In the statement, Jo-Ellen Darcy said that the decision was based on the need to explore alternative routes for the completion of the four-state, $3.8 billion Dakota Access Pipeline project.
“Although we have had continuing discussion and exchanges of new information with the Standing Rock Sioux and Dakota Access, it’s clear that there’s more work to do,” Darcy said. “The best way to complete that work responsibly and expeditiously is to explore alternate routes for the pipeline crossing.”
The project is almost completed with the exception of the segment that would have gone underneath Lake Oahe, a Missouri River reservoir. Dallas-based Energy Transfer Partners has said all along that they would not consider an alternative route for the pipeline.
Neither the company nor the Morton County Sheriff’s Department, which has been responsible for most of the policing, had any comment on Sunday’s announcement. The Associated Press tried to get a comment from Standing Rock Sioux tribal chairman Dave Archambault II but didn’t get an immediate response.
But according to RT.com, Standing Rock Sioux chairman Dave Archambault II has issued a statement expressing his gratitude to the Obama administration for enabling the “historic decision” to re-reroute the pipeline.

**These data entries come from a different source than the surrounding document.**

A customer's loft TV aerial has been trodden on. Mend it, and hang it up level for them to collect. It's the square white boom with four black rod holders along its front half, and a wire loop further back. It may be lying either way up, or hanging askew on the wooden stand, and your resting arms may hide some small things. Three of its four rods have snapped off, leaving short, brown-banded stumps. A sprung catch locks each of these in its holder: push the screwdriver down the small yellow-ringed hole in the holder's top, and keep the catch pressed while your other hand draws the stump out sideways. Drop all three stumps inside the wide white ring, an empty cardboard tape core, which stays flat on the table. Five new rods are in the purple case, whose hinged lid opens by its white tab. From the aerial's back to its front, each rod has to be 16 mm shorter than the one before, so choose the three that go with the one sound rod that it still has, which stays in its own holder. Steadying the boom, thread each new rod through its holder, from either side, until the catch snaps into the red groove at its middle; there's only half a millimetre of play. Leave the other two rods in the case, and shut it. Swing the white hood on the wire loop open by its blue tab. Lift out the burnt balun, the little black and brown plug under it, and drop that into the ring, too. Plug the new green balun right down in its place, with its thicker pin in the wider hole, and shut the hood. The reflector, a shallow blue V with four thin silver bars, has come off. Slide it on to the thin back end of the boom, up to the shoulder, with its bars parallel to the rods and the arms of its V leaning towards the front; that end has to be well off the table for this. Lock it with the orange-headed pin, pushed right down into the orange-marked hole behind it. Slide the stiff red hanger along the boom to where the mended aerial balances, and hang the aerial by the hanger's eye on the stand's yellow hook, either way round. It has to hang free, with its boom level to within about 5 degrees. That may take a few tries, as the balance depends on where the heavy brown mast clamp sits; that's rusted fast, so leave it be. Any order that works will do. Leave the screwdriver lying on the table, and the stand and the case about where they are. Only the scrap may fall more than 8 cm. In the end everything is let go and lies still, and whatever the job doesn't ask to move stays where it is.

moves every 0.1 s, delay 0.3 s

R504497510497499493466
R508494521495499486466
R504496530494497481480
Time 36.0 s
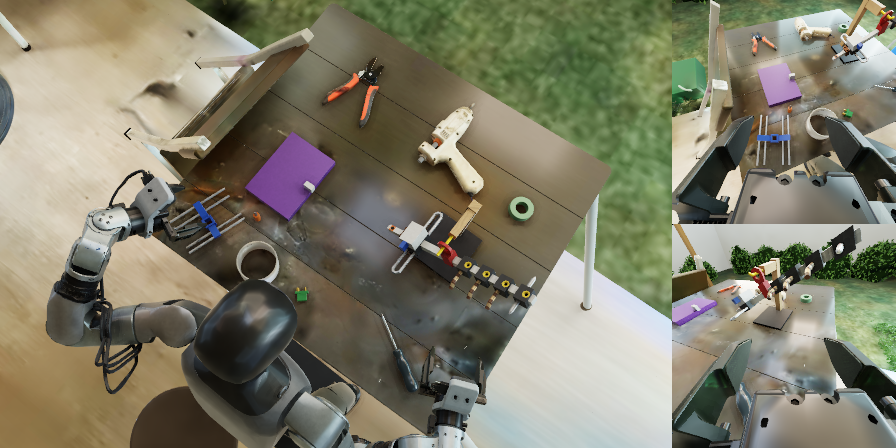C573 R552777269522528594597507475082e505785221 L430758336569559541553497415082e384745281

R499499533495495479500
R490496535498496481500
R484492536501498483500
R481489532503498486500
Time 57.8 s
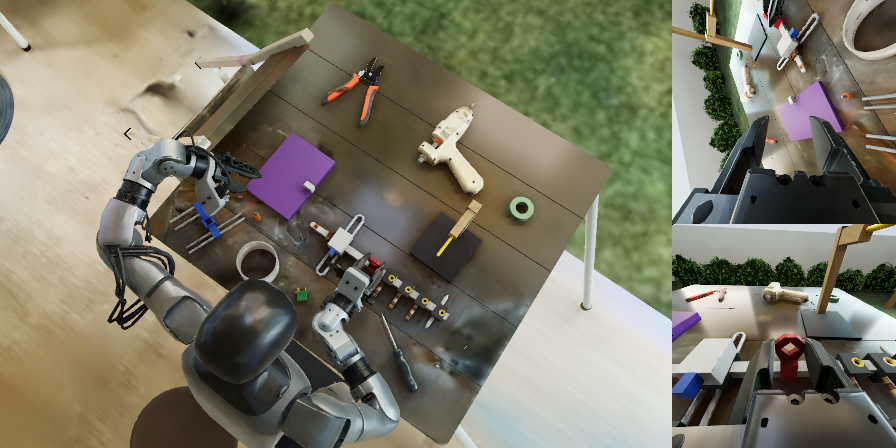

“We wholeheartedly support the decision of the administration and commend with the utmost gratitude the courage it took on the part of President Obama, the Army Corps, the Department of Justice and the Department of the Interior to take steps to correct the course of history and to do the right thing,” he wrote
With this small victory for the Standing Rock Sioux, we must remember that the pipeline is still going to be constructed, so the fight is not over yet. All land on this planet is sacred and its care is entrusted to us. We need to also stand with the First Nation tribes and people of British Columbia, Canada in their fight against the Kinder Morgan Pipeline.